On Tue, Apr 14, 2015 at 05:43:26PM +0200, Thomas Schwinge wrote:
> On Tue, 14 Apr 2015 15:15:02 +0100, Julian Brown <[email protected]>
> wrote:
> > On Wed, 8 Apr 2015 17:58:56 +0300
> > Ilya Verbin <[email protected]> wrote:
> > > I see several regressions:
> > > FAIL: libgomp.oacc-c/../libgomp.oacc-c-c++-common/acc_on_device-1.c
> > > -DACC_DEVICE_TYPE_host_nonshm=1 -DACC_MEM_SHARED=0 execution test
> > > FAIL: libgomp.oacc-c/../libgomp.oacc-c-c++-common/if-1.c
> > > -DACC_DEVICE_TYPE_host_nonshm=1 -DACC_MEM_SHARED=0 execution test
> >
> > I think there may be multiple issues here. The attached patch addresses
> > one -- acc_device_type not distinguishing between "offloaded" and host
> > code with the host_nonshm plugin.
>
> (You mean acc_on_device?)
>
> > --- libgomp/oacc-init.c (revision 221922)
> > +++ libgomp/oacc-init.c (working copy)
> > @@ -548,7 +549,14 @@ ialias (acc_set_device_num)
> > int
> > acc_on_device (acc_device_t dev)
> > {
> > - if (acc_get_device_type () == acc_device_host_nonshm)
> > + struct goacc_thread *thr = goacc_thread ();
> > +
> > + /* We only want to appear to be the "host_nonshm" plugin from "offloaded"
> > + code -- i.e. within a parallel region. Test a flag set by the
> > + openacc_parallel hook of the host_nonshm plugin to determine that. */
> > + if (acc_get_device_type () == acc_device_host_nonshm
> > + && thr && thr->target_tls
> > + && ((struct nonshm_thread *)thr->target_tls)->nonshm_exec)

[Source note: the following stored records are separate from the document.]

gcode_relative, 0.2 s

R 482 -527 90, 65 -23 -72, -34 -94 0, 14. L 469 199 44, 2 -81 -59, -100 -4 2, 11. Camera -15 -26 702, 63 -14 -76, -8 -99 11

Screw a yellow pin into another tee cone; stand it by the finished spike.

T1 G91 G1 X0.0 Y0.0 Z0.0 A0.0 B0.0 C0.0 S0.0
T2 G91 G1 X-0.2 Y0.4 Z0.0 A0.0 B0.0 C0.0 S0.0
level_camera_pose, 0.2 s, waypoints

> > return dev == acc_device_host_nonshm || dev == acc_device_not_host;
> >
> > /* Just rely on the compiler builtin. */
>
> Really, acc_on_device is implemented as a compiler builtin (which is just
> disabled for a few libgomp test cases, in order to test the acc_on_device
> library function in libgomp), and I never understood why the "fallback"

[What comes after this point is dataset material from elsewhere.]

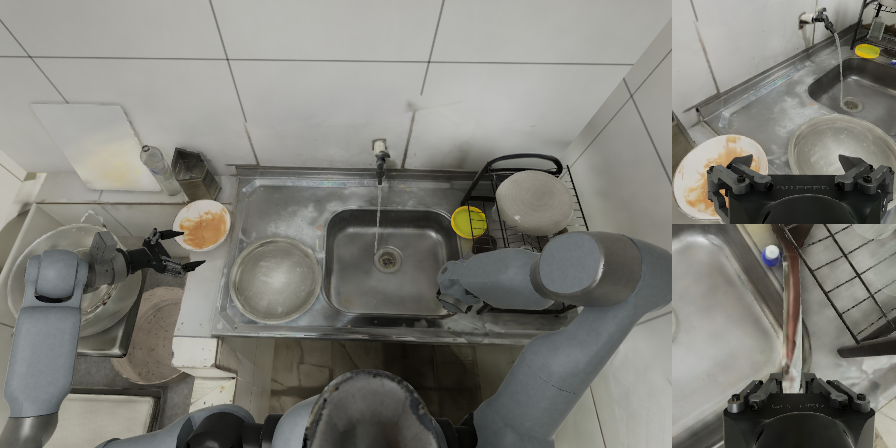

> implementation in libgomp (cited above) should be doing anything
> different from the GCC builtin. Is the "problem" actually, that some
The question is if the builtin expansion isn't wrong, at least as long as
the host_nonshm device is meant to be supported. The
#ifdef ACCEL_COMPILER
case is easier, at least as long as ACCEL_COMPILER compiled code is not
meant to be able to offload to other devices (or host again), but the
non-ACCEL_COMPILER case means the code is either on the host, or
host_nonshm, or e.g. with Intel MIC you could have some shared library be
compiled by the host compiler, but then actuall linked into the MIC
offloaded path. In all those cases, I think it is just the library that
can determine the return value.
E.g. OpenMP omp_is_initial_device function is also only implemented in the
library, perhaps at some point I could expand it for #ifdef ACCEL_COMPILER
as builtin, but not for the host code, at least not due to the host-nonshm
plugin.
Jakub